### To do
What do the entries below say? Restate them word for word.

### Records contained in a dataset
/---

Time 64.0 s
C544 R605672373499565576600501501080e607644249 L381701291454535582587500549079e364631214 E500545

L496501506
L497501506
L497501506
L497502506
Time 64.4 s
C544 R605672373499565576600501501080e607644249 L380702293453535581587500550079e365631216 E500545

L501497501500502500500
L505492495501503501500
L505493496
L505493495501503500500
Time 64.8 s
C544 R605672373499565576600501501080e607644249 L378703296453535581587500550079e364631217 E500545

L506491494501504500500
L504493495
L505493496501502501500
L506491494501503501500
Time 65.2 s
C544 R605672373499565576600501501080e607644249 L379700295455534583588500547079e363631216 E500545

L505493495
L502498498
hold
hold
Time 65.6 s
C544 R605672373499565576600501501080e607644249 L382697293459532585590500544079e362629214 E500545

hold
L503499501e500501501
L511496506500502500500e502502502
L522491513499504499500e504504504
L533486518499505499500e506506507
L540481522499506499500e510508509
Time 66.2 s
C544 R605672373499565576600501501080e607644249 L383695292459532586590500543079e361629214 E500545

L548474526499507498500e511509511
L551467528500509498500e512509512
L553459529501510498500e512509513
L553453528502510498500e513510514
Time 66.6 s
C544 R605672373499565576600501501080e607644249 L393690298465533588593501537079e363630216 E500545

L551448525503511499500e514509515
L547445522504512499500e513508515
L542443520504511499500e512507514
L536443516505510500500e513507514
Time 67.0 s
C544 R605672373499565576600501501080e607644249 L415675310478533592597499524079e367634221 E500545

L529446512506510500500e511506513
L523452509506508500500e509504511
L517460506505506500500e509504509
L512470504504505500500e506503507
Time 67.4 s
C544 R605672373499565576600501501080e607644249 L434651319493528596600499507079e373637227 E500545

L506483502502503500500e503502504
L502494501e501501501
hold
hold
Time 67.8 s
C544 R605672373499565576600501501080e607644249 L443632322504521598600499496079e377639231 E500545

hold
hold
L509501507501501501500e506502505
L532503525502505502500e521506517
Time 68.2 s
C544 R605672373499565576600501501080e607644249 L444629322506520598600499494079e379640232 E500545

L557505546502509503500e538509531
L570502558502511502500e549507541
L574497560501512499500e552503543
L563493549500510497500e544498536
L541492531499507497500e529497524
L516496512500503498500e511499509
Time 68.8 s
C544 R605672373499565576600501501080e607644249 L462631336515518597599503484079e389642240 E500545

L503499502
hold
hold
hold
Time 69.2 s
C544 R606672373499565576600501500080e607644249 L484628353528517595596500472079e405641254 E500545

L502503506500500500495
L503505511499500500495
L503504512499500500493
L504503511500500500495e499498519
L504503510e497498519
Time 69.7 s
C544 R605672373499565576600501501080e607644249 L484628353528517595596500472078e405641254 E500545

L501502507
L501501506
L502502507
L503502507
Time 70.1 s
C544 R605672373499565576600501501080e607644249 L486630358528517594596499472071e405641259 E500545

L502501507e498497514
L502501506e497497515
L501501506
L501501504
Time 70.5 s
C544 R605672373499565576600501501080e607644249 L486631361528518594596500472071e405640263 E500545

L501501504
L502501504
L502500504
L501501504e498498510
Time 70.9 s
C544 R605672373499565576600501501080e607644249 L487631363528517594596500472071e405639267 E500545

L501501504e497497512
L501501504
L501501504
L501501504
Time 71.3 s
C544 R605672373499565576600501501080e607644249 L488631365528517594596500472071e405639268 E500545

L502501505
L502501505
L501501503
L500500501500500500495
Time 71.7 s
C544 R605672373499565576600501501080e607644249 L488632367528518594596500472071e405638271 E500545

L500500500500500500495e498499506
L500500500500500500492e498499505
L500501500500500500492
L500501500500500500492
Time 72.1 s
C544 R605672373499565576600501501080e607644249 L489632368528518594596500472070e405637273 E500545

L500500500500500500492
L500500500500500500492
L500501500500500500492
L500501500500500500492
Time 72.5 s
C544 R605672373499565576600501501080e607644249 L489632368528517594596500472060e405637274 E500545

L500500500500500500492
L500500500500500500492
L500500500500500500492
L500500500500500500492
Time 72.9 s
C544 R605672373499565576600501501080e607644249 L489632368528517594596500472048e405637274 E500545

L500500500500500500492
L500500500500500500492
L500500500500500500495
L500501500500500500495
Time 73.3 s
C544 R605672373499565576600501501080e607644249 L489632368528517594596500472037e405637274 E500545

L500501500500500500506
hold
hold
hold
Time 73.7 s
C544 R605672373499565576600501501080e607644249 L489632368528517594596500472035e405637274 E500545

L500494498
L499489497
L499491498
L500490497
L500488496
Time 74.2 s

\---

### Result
Time 64.0 s
C544 R605672373499565576600501501080e607644249 L381701291454535582587500549079e364631214 E500545

L496501506
L497501506
L497501506
L497502506
Time 64.4 s
C544 R605672373499565576600501501080e607644249 L380702293453535581587500550079e365631216 E500545

L501497501500502500500
L505492495501503501500
L505493496
L505493495501503500500
Time 64.8 s
C544 R605672373499565576600501501080e607644249 L378703296453535581587500550079e364631217 E500545

L506491494501504500500
L504493495
L505493496501502501500
L506491494501503501500
Time 65.2 s
C544 R605672373499565576600501501080e607644249 L379700295455534583588500547079e363631216 E500545

L505493495
L502498498
hold
hold
Time 65.6 s
C544 R605672373499565576600501501080e607644249 L382697293459532585590500544079e362629214 E500545

hold
L503499501e500501501
L511496506500502500500e502502502
L522491513499504499500e504504504
L533486518499505499500e506506507
L540481522499506499500e510508509
Time 66.2 s
C544 R605672373499565576600501501080e607644249 L383695292459532586590500543079e361629214 E500545

L548474526499507498500e511509511
L551467528500509498500e512509512
L553459529501510498500e512509513
L553453528502510498500e513510514
Time 66.6 s
C544 R605672373499565576600501501080e607644249 L393690298465533588593501537079e363630216 E500545

L551448525503511499500e514509515
L547445522504512499500e513508515
L542443520504511499500e512507514
L536443516505510500500e513507514
Time 67.0 s
C544 R605672373499565576600501501080e607644249 L415675310478533592597499524079e367634221 E500545

L529446512506510500500e511506513
L523452509506508500500e509504511
L517460506505506500500e509504509
L512470504504505500500e506503507
Time 67.4 s
C544 R605672373499565576600501501080e607644249 L434651319493528596600499507079e373637227 E500545

L506483502502503500500e503502504
L502494501e501501501
hold
hold
Time 67.8 s
C544 R605672373499565576600501501080e607644249 L443632322504521598600499496079e377639231 E500545

hold
hold
L509501507501501501500e506502505
L532503525502505502500e521506517
Time 68.2 s
C544 R605672373499565576600501501080e607644249 L444629322506520598600499494079e379640232 E500545

L557505546502509503500e538509531
L570502558502511502500e549507541
L574497560501512499500e552503543
L563493549500510497500e544498536
L541492531499507497500e529497524
L516496512500503498500e511499509
Time 68.8 s
C544 R605672373499565576600501501080e607644249 L462631336515518597599503484079e389642240 E500545

L503499502
hold
hold
hold
Time 69.2 s
C544 R606672373499565576600501500080e607644249 L484628353528517595596500472079e405641254 E500545

L502503506500500500495
L503505511499500500495
L503504512499500500493
L504503511500500500495e499498519
L504503510e497498519
Time 69.7 s
C544 R605672373499565576600501501080e607644249 L484628353528517595596500472078e405641254 E500545

L501502507
L501501506
L502502507
L503502507
Time 70.1 s
C544 R605672373499565576600501501080e607644249 L486630358528517594596499472071e405641259 E500545

L502501507e498497514
L502501506e497497515
L501501506
L501501504
Time 70.5 s
C544 R605672373499565576600501501080e607644249 L486631361528518594596500472071e405640263 E500545

L501501504
L502501504
L502500504
L501501504e498498510
Time 70.9 s
C544 R605672373499565576600501501080e607644249 L487631363528517594596500472071e405639267 E500545

L501501504e497497512
L501501504
L501501504
L501501504
Time 71.3 s
C544 R605672373499565576600501501080e607644249 L488631365528517594596500472071e405639268 E500545

L502501505
L502501505
L501501503
L500500501500500500495
Time 71.7 s
C544 R605672373499565576600501501080e607644249 L488632367528518594596500472071e405638271 E500545

L500500500500500500495e498499506
L500500500500500500492e498499505
L500501500500500500492
L500501500500500500492
Time 72.1 s
C544 R605672373499565576600501501080e607644249 L489632368528518594596500472070e405637273 E500545

L500500500500500500492
L500500500500500500492
L500501500500500500492
L500501500500500500492
Time 72.5 s
C544 R605672373499565576600501501080e607644249 L489632368528517594596500472060e405637274 E500545

L500500500500500500492
L500500500500500500492
L500500500500500500492
L500500500500500500492
Time 72.9 s
C544 R605672373499565576600501501080e607644249 L489632368528517594596500472048e405637274 E500545

L500500500500500500492
L500500500500500500492
L500500500500500500495
L500501500500500500495
Time 73.3 s
C544 R605672373499565576600501501080e607644249 L489632368528517594596500472037e405637274 E500545

L500501500500500500506
hold
hold
hold
Time 73.7 s
C544 R605672373499565576600501501080e607644249 L489632368528517594596500472035e405637274 E500545

L500494498
L499489497
L499491498
L500490497
L500488496
Time 74.2 s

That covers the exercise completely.